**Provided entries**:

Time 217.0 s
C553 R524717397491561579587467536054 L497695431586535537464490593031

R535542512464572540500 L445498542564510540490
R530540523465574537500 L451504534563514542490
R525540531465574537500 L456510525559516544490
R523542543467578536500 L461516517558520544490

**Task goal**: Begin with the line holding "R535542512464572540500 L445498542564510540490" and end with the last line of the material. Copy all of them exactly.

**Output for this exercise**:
R535542512464572540500 L445498542564510540490
R530540523465574537500 L451504534563514542490
R525540531465574537500 L456510525559516544490
R523542543467578536500 L461516517558520544490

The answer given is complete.